Experimental materials: 300 tails of grass carps are used for the test, the body length is 8 +/-1 cm, the body weight is 6 +/-1 g, the grass carps are averagely divided into 6 groups, and 50 tails are respectively used for each group. The test was performed after one week of acclimation of the test cell. The feeding and test conditions are that the water temperature is 26-28 ℃, and the feed is fed twice a day.

Healthy control group: the fish were not treated and fed with normal commercial fish feed.

PBS control group: 100uL of PBS solution is injected into the abdominal cavity, and common commercial fish feed is fed.

Control group for challenge: 100uL of GCRV virus is injected into the abdominal cavity, and common commercial fish feed is fed.

10ug/g antibacterial peptide group: 100uL of GCRV virus is injected into the abdominal cavity, and the fish feed mixed with 10ug/g of antibacterial peptide is fed.

15ug/g antibacterial peptide group: 100uL of GCRV virus is injected into the abdominal cavity, and fish feed mixed with 15ug/g of antibacterial peptide is fed.

20ug/g antibacterial peptide group: 100uL of GCRV virus is injected into the abdominal cavity, and the fish feed mixed with 20ug/g of antibacterial peptide is fed.

The number of surviving individuals in each group was counted until 7 consecutive days of the experiment revealed no dead fish, and the statistical results are shown in table 3.

Table 3 survival rate effect of antimicrobial peptides on GCRV virus infected grass carp.

Item	Number of dead individuals	Number of surviving individuals	Survival rate
				Healthy control group	0	50	100％
PBS control group	1	49	98％
				Control group for counteracting toxic pathogen	43	7	14％
10ug/g antibacterial peptide group	9	41	82％
				15ug/g antibacterial peptide group	7	43	86％
20ug/g antibacterial peptide group	6	44	88％

As can be seen from table 3, when the scylla paramamosain anionic antimicrobial peptide is applied to fish feed for feeding, the effect of obviously improving the survival rate of the GCRV infected grass carp is achieved, which indicates that the antimicrobial peptide has a significant anti-GCRV virus effect in vivo, and the survival rate of the GCRV virus infected grass carp is higher with the increase of the concentration of the antimicrobial peptide.

It is noted that, herein, relational terms such as first and second, and the like may be used solely to distinguish one entity or action from another entity or action without necessarily requiring or implying any actual such relationship or order between such entities or actions.
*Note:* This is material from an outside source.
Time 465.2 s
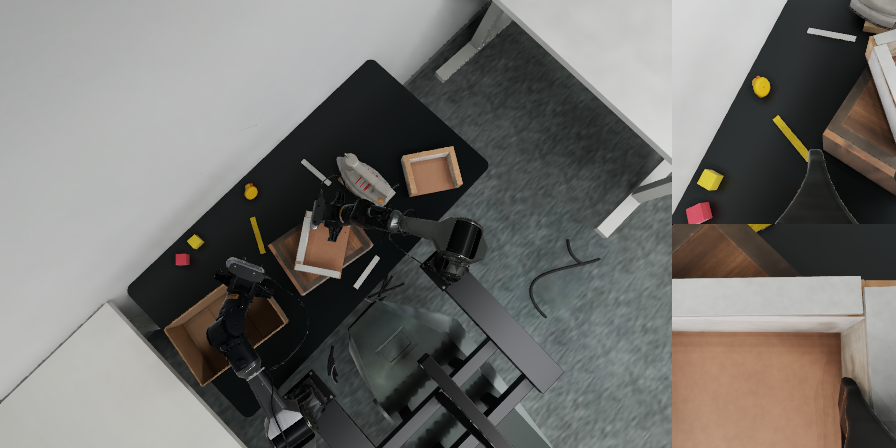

Also, the terms "comprises," "comprising," or any other variation thereof, are intended to cover a non-exclusive inclusion, such that a process, method, article, or terminal that comprises a list of elements does not include only those elements but may include other elements not expressly listed or inherent to such process, method, article, or terminal. Without further limitation, an element defined by the phrases "comprising … …" or "comprising … …" does not exclude the presence of additional elements in a process, method, article, or terminal that comprises the element. Further, herein, "greater than," "less than," "more than," and the like are understood to exclude the present numbers; the terms "above", "below", "within" and the like are to be understood as including the number.

Although the embodiments have been described, once the basic inventive concept is obtained, other variations and modifications of these embodiments can be made by those skilled in the art, so that the above embodiments are only examples of the present invention, and not intended to limit the scope of the present invention, and all the modifications of the equivalent structure or equivalent flow path using the present specification, or the direct or indirect application to other related fields are included in the scope of the present invention.